Ulasan Artikel Riset: Menimbang Kewajiban Salat Jumat bagi Perempuan Perspektif MTA melalui Fiqh al-Hadīth dan Maqāṣid al-Sharīʿah
Dalam diskursus fikih Islam, kewajiban salat Jumat secara historis dipandang hanya berlaku bagi laki-laki muslim yang mukallaf. Pandangan ini didasarkan pada teks-teks hadits yang mengecualikan perempuan, anak-anak, budak, dan orang sakit. Namun, seiring meningkatnya partisipasi perempuan muslim dalam ruang publik dan meningkatnya kesadaran keagamaan yang berbasis kesetaraan, muncul berbagai wacana baru yang mempertanyakan ulang status hukum perempuan dalam salat Jumat. Salah satu kontribusi signifikan dalam diskusi ini datang dari Majelis Tafsir Al-Qur’an (MTA), sebuah organisasi dakwah yang dikenal dengan pendekatan literal terhadap Al-Qur’an dan hadits.
Artikel yang ditulis oleh Mokhamad Sukron, Said Agil Husin Al-Munawar, Zaitunah Subhan, dan Supriyanto ini berjudul “Reassessing Women’s Obligation in Friday Prayer on Fiqh al-Ḥadīth and Maqāṣid al-Sharīʿah in the Perspective of Majelis Tafsir Al-Qur’an (MTA)”, dipublikasikan dalam Al-Manāhij: Jurnal Kajian Hukum Islam (2025). Penelitian ini menelaah bagaimana MTA menafsirkan ulang kewajiban shalat Jumat bagi perempuan, menggunakan kerangka fiqh al-ḥadīth dan maqāṣid al-sharīʿah untuk membangun argumen yang inklusif dan kontekstual.
Tafsir Literal dan Reinterpretasi Hadis: MTA Menantang Konsensus Klasik
Salah satu kontribusi penting dari MTA adalah keberaniannya dalam menentang pandangan fikih klasik yang telah mengakar. MTA secara tegas menyatakan bahwa ayat QS. al-Jumuʿah: 9 berlaku untuk seluruh mukallaf, termasuk perempuan. Mereka menolak tafsir yang mengecualikan perempuan dengan alasan bahwa tidak ada pengecualian eksplisit dalam teks Qur’an tersebut.
Selain itu, MTA mengkaji ulang hadis-hadis yang biasa dijadikan dalil pengecualian, terutama hadis dalam Sunan Abi Dawud yang menyebut perempuan termasuk yang tidak diwajibkan salat Jumat.
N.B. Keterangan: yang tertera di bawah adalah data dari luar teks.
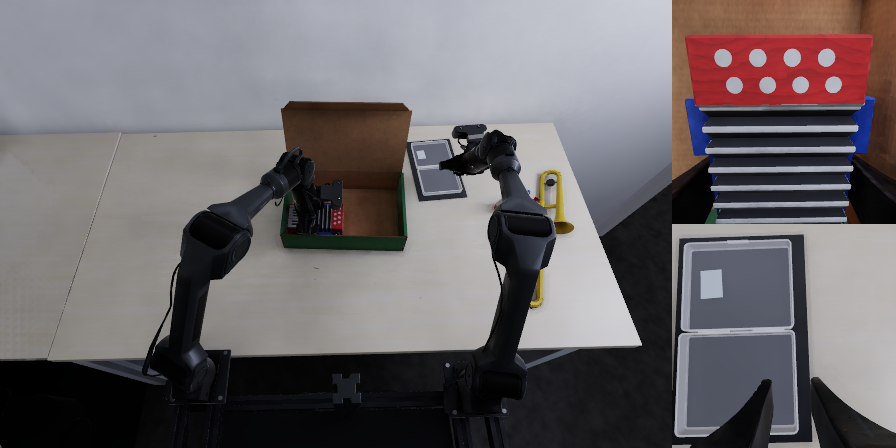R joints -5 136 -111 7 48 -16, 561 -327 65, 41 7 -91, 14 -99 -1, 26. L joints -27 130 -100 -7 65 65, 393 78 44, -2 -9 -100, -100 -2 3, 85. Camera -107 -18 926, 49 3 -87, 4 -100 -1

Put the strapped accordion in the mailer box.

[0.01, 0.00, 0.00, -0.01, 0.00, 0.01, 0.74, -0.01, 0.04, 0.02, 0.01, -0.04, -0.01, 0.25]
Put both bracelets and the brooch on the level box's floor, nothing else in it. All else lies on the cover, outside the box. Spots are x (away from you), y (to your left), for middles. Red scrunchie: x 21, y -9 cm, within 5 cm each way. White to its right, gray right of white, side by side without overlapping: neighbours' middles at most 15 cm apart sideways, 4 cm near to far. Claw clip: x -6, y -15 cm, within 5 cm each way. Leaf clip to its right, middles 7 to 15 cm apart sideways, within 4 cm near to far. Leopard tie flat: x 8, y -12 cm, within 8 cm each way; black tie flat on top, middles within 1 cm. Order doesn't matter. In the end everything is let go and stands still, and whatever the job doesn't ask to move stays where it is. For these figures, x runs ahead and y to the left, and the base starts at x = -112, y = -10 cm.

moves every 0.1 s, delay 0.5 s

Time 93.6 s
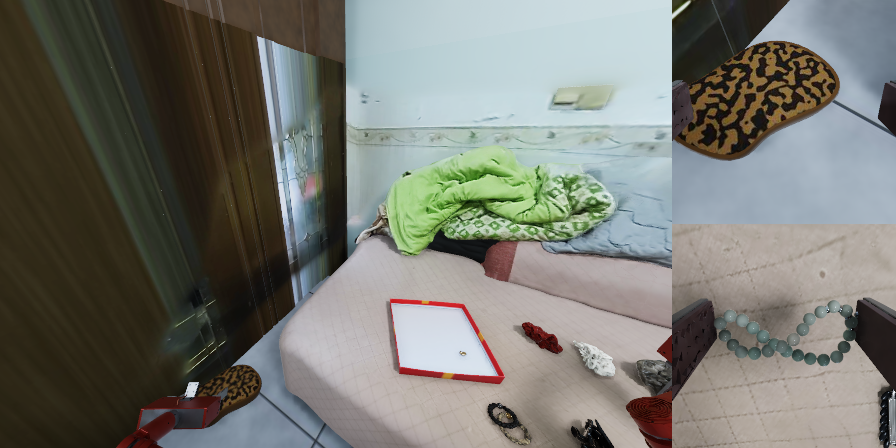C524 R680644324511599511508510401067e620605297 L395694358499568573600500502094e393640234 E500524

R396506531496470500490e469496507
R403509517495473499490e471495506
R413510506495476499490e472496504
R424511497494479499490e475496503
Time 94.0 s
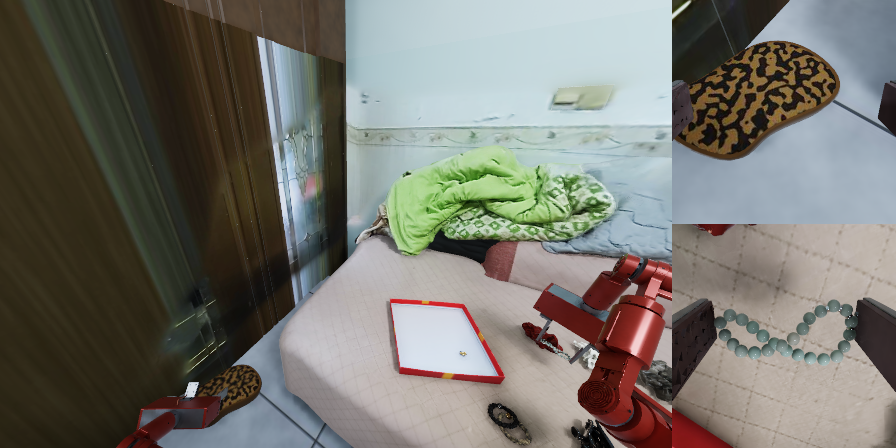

Dengan menerapkan kritik sanad (kredibilitas perawi) dan matan (isi teks), MTA menyimpulkan bahwa hadits tersebut lebih tepat dipahami sebagai bentuk keringanan (rukhṣah) dan bukan larangan mutlak. Ini membuka ruang baru bagi keterlibatan perempuan dalam ritual publik seperti salat Jumat.
Integrasi Fiqh al-Ḥadīth dan Maqāṣid al-Sharīʿah: Pendekatan Reformis yang Tetap Berakar Tradisi
Pendekatan MTA juga menggabungkan metodologi klasik dan kontemporer dengan merujuk pada teori fiqh al-ḥadīth dan maqāṣid al-sharīʿah. Alih-alih memahami hadis secara tekstual semata, MTA menggali makna-makna yang lebih dalam berdasarkan konteks sejarah, tujuan hukum Islam, dan relevansi sosial masa kini.
Dengan orientasi maqāṣid yang menekankan keadilan, kemaslahatan, dan inklusi sosial, MTA melihat partisipasi perempuan dalam shalat Jumat sebagai langkah progresif yang sejalan dengan nilai-nilai inti syariah. Mereka juga membandingkan salat Jumat dengan ibadah lain seperti shalat lima waktu dan puasa Ramadan, yang tidak membedakan gender dalam kewajibannya.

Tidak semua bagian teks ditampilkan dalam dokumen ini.